Estimation of fruit locations in orchard tree canopies using radio signal ranging and trilateration

Abstract

The development of novel robotic harvesters could benefit significantly from a model-based design approach, in which harvesting performance metrics—such as fruit reachability and average pick-andplace cycle—are calculated via simulation, and are used to guide mechanical design. The actual spatial distributions of fruits on orchard trees are necessary for such an approach. Reported methods for measuring the locations of all fruits require several minutes per fruit, and, consequently, have been used only for very small numbers of trees. The novel method presented utilizes high-frequency radio signals and trilateration to measure the locations of all fruits in canopies, at speeds that are significantly higher than those of existing methods. More specifically, a fruit picker wears gloves on which an antenna has been attached. A mobile trailer carries four radio beacons that measure and log their distances from the antenna on each glove, every time a fruit is grasped to be picked.
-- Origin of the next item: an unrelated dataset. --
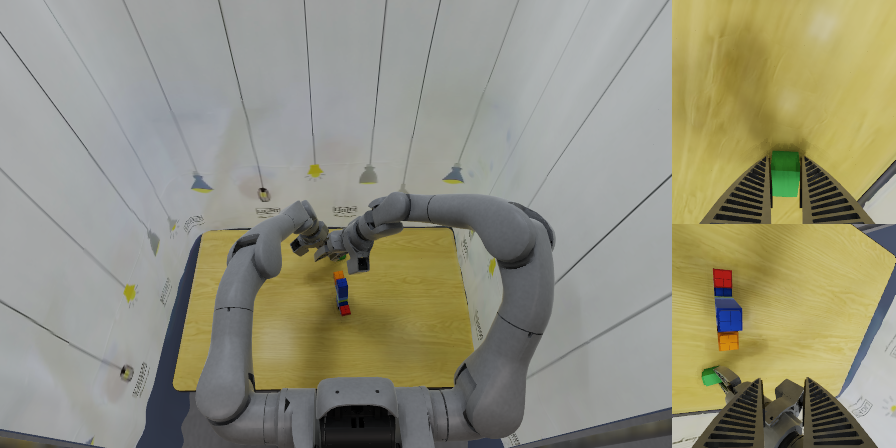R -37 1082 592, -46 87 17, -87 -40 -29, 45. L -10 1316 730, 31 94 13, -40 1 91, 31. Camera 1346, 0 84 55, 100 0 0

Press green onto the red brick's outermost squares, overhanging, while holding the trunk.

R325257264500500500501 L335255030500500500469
The coordinates of each glove are computed with respect to a coordinate frame attached to the trailer, and the fruit position is approximated by these coordinates. Data from an RTK-GPS and an inclinometer on the trailer are used to compute georeferenced fruit coordinates. Data were collected for 32,193 fruits in eight California pear and cling peach orchards. The measurement rate varied from approximately 8–12 fruits per minute, with an average of 10.8, which is a magnitude faster than existing reported methods. In open space, the root mean square error between the estimated and true distance (DRMS) in the system’s measurement volume was measured to be 10.3 cm. The error’s 90th percentile (R90) was 13.1 cm. In the periphery of and inside canopies, these errors were calculated via Monte Carlo simulation to be equal to 15.7 cm and 24.9 cm respectively. The horizontal accuracies (across and along the row), and the vertical accuracy were 9.6 cm, 4.3 cm and 5.7 cm respectively. The corresponding worst-case relative accuracies were 2.7%, 1.6%, and 3.4%, and were calculated by dividing each accuracy component by the distance between the fruits that were as far away as possible from each other along the corresponding axis. Finally, fruit position statistics, such as fruit elevation and horizontal distance from the row centers were computed and reported for a set of pear trees. Such data can be very useful for growers and for model-based design of harvesting machinery.